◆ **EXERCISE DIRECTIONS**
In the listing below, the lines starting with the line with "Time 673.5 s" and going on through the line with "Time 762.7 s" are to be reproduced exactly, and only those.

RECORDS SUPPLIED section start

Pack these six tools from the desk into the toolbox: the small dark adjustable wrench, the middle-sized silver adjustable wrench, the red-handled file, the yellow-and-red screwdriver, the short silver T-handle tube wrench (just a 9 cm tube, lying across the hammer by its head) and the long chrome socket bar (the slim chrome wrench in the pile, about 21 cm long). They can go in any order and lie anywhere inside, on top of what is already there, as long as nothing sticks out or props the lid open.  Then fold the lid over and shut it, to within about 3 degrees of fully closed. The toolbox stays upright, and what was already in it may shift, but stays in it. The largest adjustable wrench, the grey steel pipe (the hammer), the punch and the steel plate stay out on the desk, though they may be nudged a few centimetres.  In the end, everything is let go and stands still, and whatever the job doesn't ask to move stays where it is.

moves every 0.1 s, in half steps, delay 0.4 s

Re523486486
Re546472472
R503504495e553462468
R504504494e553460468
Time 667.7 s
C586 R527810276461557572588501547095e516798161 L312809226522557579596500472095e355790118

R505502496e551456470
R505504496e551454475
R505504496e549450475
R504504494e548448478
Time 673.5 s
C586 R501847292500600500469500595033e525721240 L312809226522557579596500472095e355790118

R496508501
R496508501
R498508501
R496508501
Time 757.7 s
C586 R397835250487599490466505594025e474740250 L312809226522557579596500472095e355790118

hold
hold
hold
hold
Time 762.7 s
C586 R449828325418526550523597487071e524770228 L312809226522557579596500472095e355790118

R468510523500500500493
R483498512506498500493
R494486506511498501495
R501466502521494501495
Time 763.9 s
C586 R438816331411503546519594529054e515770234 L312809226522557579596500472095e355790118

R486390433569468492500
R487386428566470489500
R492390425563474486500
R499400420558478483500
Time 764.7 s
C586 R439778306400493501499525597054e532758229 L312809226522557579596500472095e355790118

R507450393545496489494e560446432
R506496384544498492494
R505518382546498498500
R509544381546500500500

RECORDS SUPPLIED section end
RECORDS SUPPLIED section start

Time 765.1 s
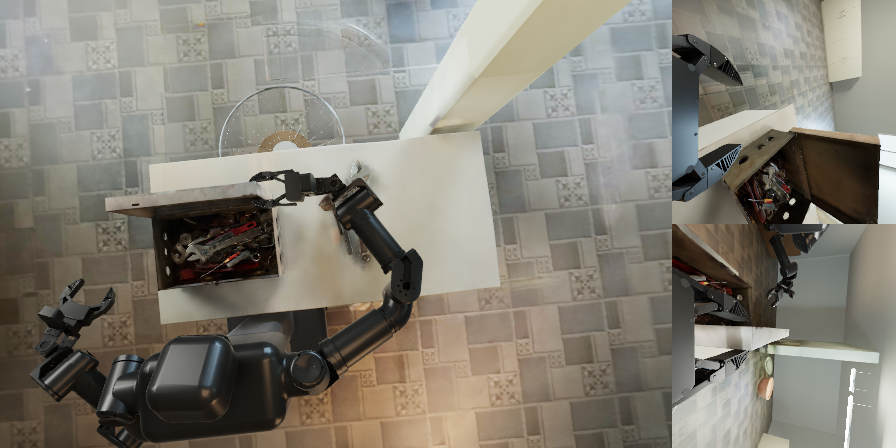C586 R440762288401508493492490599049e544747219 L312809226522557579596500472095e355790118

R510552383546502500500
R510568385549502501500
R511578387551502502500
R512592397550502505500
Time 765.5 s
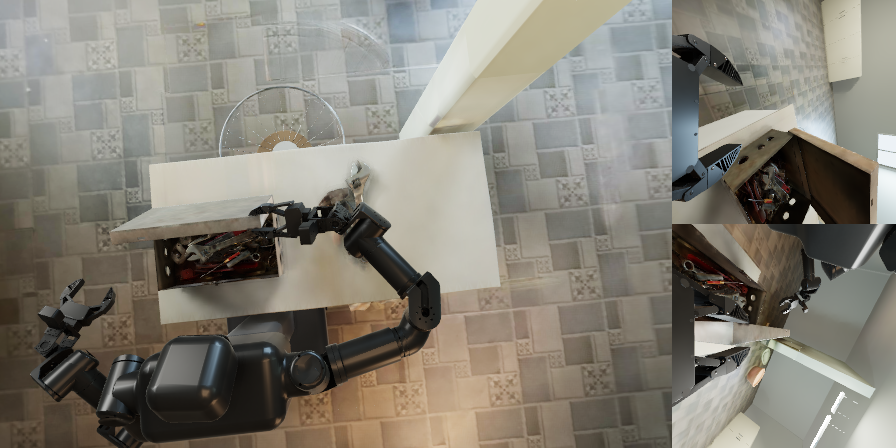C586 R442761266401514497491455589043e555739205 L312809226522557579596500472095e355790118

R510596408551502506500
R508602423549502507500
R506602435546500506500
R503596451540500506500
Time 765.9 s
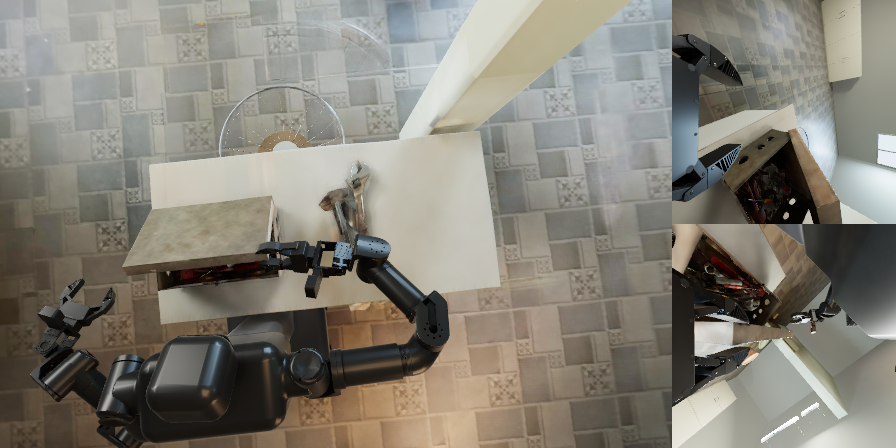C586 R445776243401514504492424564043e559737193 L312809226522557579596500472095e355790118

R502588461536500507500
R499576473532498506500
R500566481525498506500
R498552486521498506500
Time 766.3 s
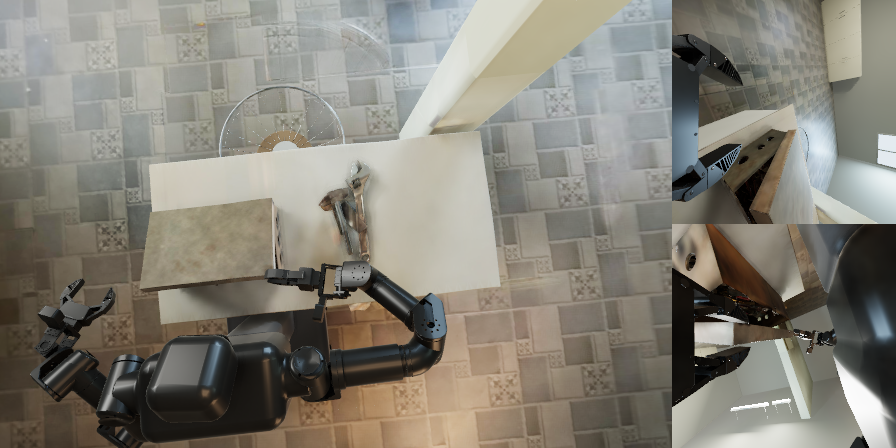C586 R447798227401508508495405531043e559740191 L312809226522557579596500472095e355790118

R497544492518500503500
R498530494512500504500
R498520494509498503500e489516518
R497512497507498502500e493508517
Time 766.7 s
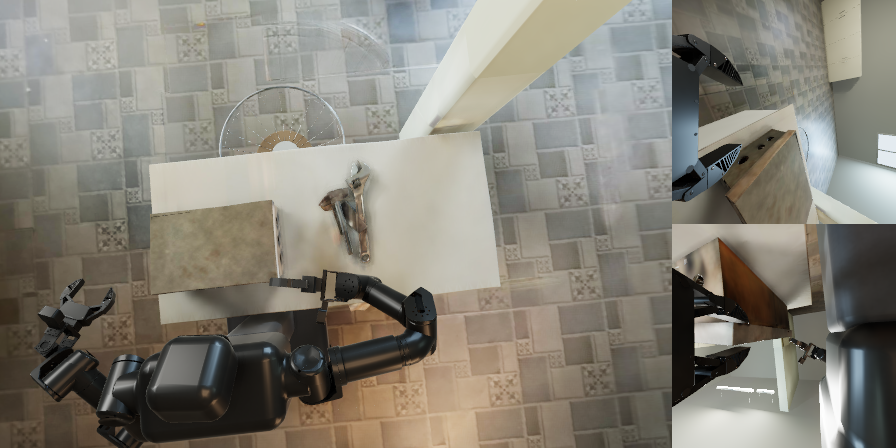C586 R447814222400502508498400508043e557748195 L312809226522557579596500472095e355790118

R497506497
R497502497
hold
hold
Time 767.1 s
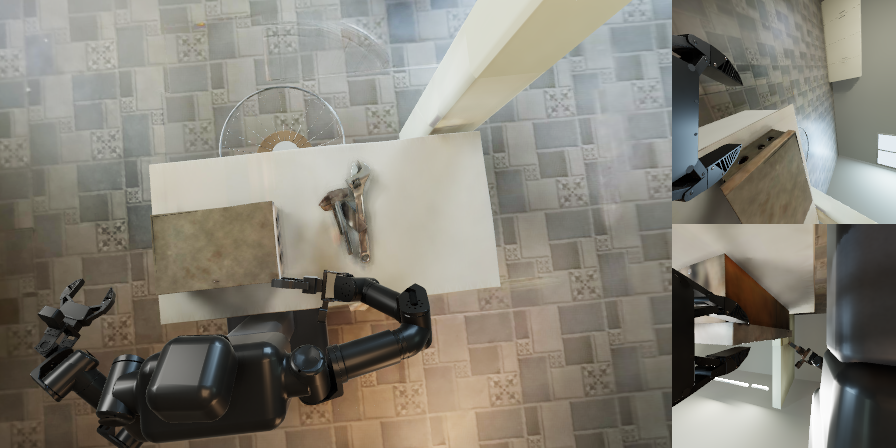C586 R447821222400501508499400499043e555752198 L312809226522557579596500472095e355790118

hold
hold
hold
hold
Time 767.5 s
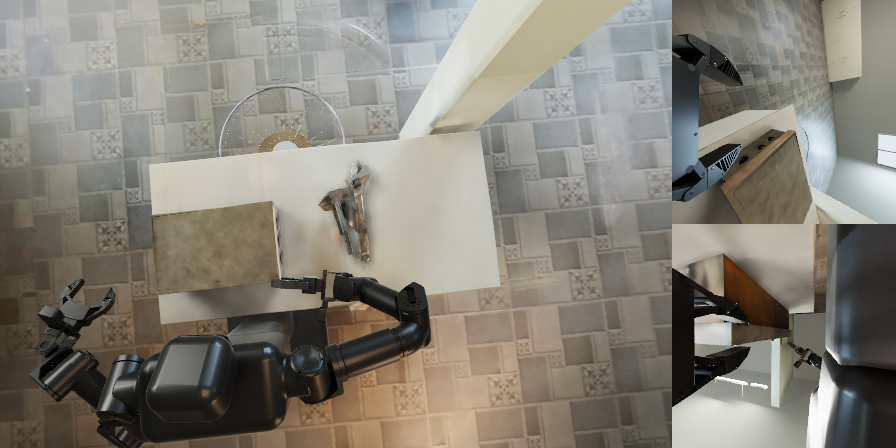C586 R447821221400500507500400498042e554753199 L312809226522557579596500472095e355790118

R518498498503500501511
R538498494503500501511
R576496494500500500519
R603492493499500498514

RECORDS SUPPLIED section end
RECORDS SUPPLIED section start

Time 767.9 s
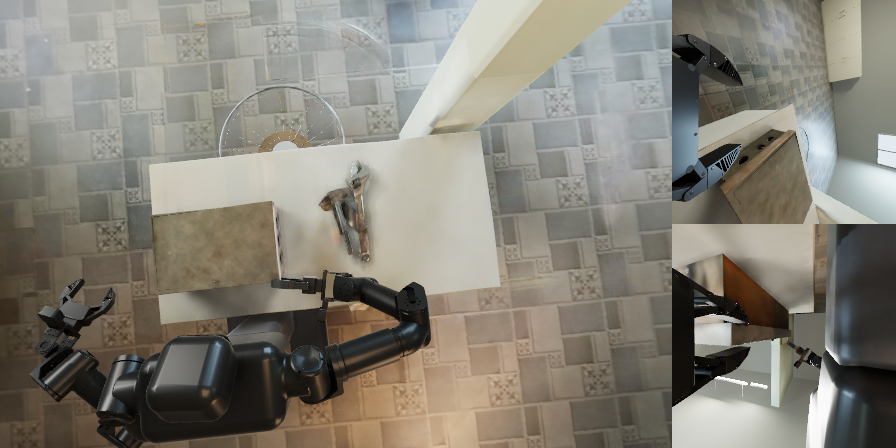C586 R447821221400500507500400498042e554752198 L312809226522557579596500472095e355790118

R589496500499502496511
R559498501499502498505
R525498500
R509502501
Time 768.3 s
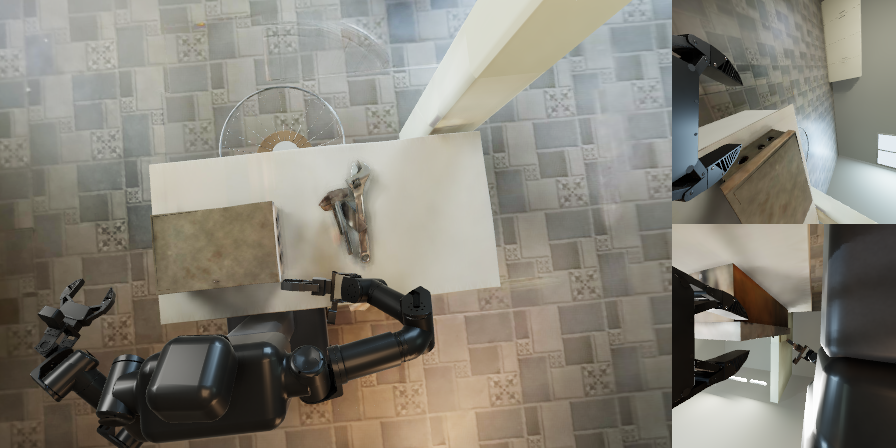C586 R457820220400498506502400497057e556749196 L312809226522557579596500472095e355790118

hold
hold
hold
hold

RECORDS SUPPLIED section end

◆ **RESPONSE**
Time 673.5 s
C586 R501847292500600500469500595033e525721240 L312809226522557579596500472095e355790118

R496508501
R496508501
R498508501
R496508501
Time 757.7 s
C586 R397835250487599490466505594025e474740250 L312809226522557579596500472095e355790118

hold
hold
hold
hold
Time 762.7 s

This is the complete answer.